Développé :
Autour de la piscine tout le monde danse. Toutes les bouches s’égosillent dans un chant d’anniversaire, avant que le groupe à l’unisson plonge dans l’eau. Bombes, plats, sauts de l’ange, chacun son style, mais toi, tu t’élances dans un plongeon athlétique afin de traverser le bassin, le ventre à ras du fond, en apnée. Ce fut là ton second choc.
Le premier remonte à ta tendre enfance. Dans la piscine municipale de Nuits-Saint-George, une grande volée de petits moineaux piaillaient, les pattes dans l’eau, des brassards aux ailes. L’école maternelle animait une fois par semaine une après-midi d’initiation à la nage, à l’aide de parcours aquatiques. Au bord de la piscine, nous grelotions compressés par nos ceintures de flotteurs et nos bonnets de bains.
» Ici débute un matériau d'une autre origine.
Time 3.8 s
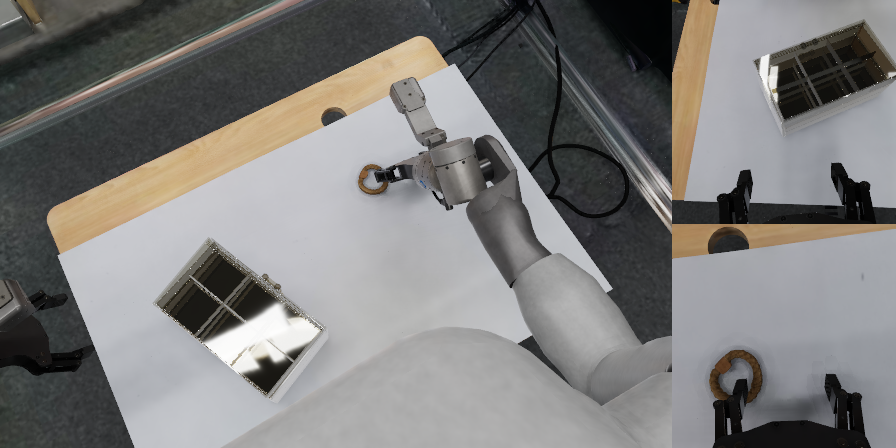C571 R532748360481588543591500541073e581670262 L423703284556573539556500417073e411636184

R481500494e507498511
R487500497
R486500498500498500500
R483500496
Un à un nous évoluions le long de parcours différents. Tu aimais ces après-midi, les jeux, l’eau, mais il a suffit d’une fois, où tu restas bloqué sous l’eau au passage d’un obstacle, pour que la panique envahisse tout ton corps et imprègne ta mémoire. Une sensation de mort imminente électrocutait tout ton squelette. Ton système nerveux se débattait dans tous les sens. Quelqu’un t’a extirpé de là en un seul geste, seulement, la peur t’a aussi maintenue pour une longue période.
Ta mère a tenté patiemment de t’apprendre à nager. Combien de fois a-t-elle essayée? Combien de cours as-tu suivi ? Tu aimais la piscine, accroché au rebord et faire des sauts avec une frite. La nage paraissait impossible et tu te sentais en sécurité uniquement quand tu avais pied.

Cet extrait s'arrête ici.